- Location: Mexico City, Mexico

Highlights
- Most gold medals: United States (117)
- Most total medals: United States (247) ^{a}

= 1975 Pan American Games medal table =

The 1975 Pan American Games, officially known as the VII Pan American Games, were a continental multi-sport event held in Mexico City, Mexico, from October 12 to October 26, 1975. At the Games, 3,146 athletes selected from 33 National Olympic Committees (NOCs) participated in events in 19 sports. Twenty-three nations earned medals during the competition, and nine won at least one gold medal.

== Medal table ==

The ranking in this table is based on medal counts published by several media organizations. By default, the table is ordered by the number of gold medals won by the athletes representing a nation. (In this context, a nation is an entity represented by a NOC). The number of silver medals is taken into consideration next and then the number of bronze medals. If nations are still tied, equal ranking is given and they are listed alphabetically by IOC country code.

| ^{1} | Host nation |

To sort this table by nation, total medal count, or any other column, click on the icon next to the column title.

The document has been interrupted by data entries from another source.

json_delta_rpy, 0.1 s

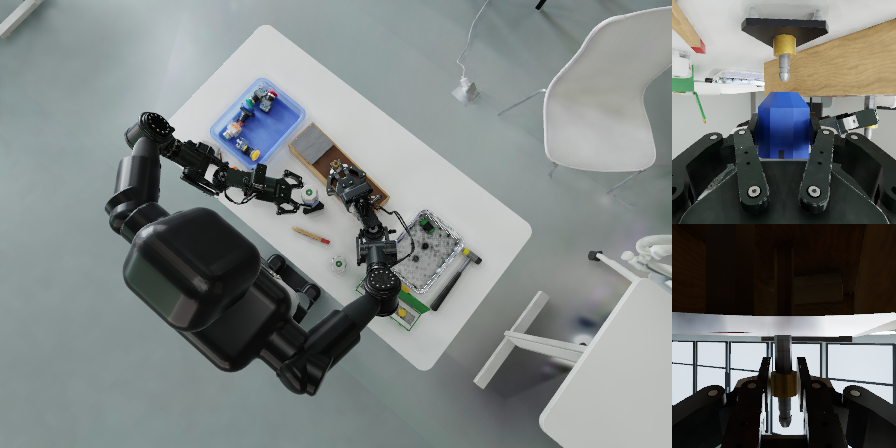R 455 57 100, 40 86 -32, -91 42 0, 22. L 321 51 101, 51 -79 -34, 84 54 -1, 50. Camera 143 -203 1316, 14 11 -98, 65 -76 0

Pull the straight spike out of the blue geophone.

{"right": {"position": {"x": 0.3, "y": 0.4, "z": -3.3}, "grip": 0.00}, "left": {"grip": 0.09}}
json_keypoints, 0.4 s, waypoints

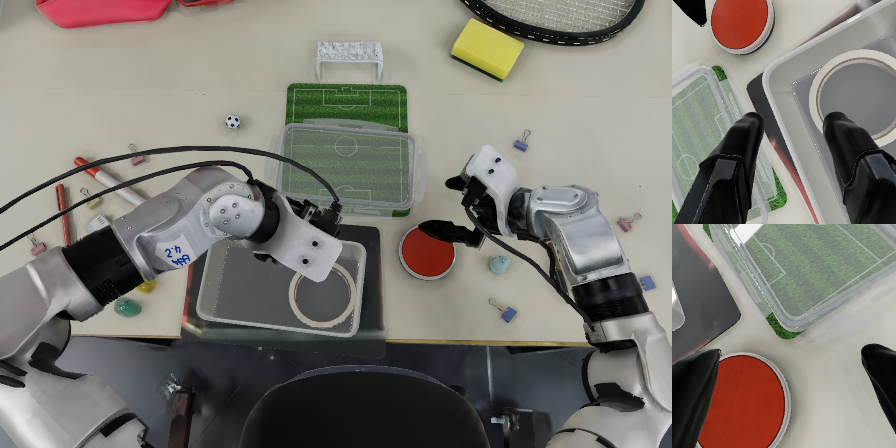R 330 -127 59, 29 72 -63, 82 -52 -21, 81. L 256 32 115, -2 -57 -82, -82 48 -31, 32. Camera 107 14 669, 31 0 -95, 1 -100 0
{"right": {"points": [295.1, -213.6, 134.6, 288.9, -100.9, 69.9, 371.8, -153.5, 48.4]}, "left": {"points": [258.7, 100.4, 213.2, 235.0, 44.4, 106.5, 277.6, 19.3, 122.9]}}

| Rank | Nation | Gold | Silver | Bronze | Total |
|---|---|---|---|---|---|
| 1 | United States ^{a} | 117 | 82 | 48/47 | 247/246 |
| 2 | Cuba ^{b} | 56/57 | 45 | 33/32 | 134 |
| 3 | Canada ^{c} | 19/18 | 35 | 40/38 | 94/91 |
| 4 | Mexico ^{1} | 9 | 13 | 38 | 60 |
| 5 | Brazil | 8 | 13 | 23 | 44 |
| 6 | Argentina | 3 | 5 | 7 | 15 |
| 7 | Colombia | 2 | 4 | 4 | 10 |
| 8 | Ecuador | 1 | 1 | 1 | 3 |
| 9 | Guyana | 1 | 1 | 0 | 2 |
| 9 | Peru | 1 | 1 | 0 | 2 |
| 11 | Puerto Rico | 0 | 3 | 7 | 10 |
| 12 | Panama | 0 | 2 | 2 | 4 |
| 13 | Venezuela | 0 | 1 | 11 | 12 |
| 14 | Dominican Republic | 0 | 1 | 7 | 8 |
| 15 | Jamaica | 0 | 1 | 3 | 4 |
| 16 | Netherlands Antilles | 0 | 1 | 0 | 1 |
| 16 | Trinidad and Tobago | 0 | 1 | 0 | 1 |
| 18 | Chile | 0 | 0 | 2 | 2 |
| 18 | Uruguay | 0 | 0 | 2 | 2 |
| 20 | Barbados | 0 | 0 | 1 | 1 |
| 20 | El Salvador | 0 | 0 | 1 | 1 |
| 20 | Guatemala | 0 | 0 | 1 | 1 |
| 20 | Nicaragua | 0 | 0 | 1 | 1 |
| Total |  | 217 | 210 | 232/228 | 659/655 |

== Notes ==

- Some sources appoint that the United States achieved 47 bronze medals, while others count 48. This would result in a total of 246 medals earned by American athletes during the Games.
- Some reports say that Cuba earned 57 gold medals and 32 bronze medals, instead of 56 and 33, respectively. This would result in the same total medal count for Cuban athletes during the Games.
- Some sources appoint that Canada actually achieved 18 gold medals and 38 bronze medals, despite reports counting 19 and 40, respectively. This would result in a total of 91 medals earned by Canadian athletes during the Games.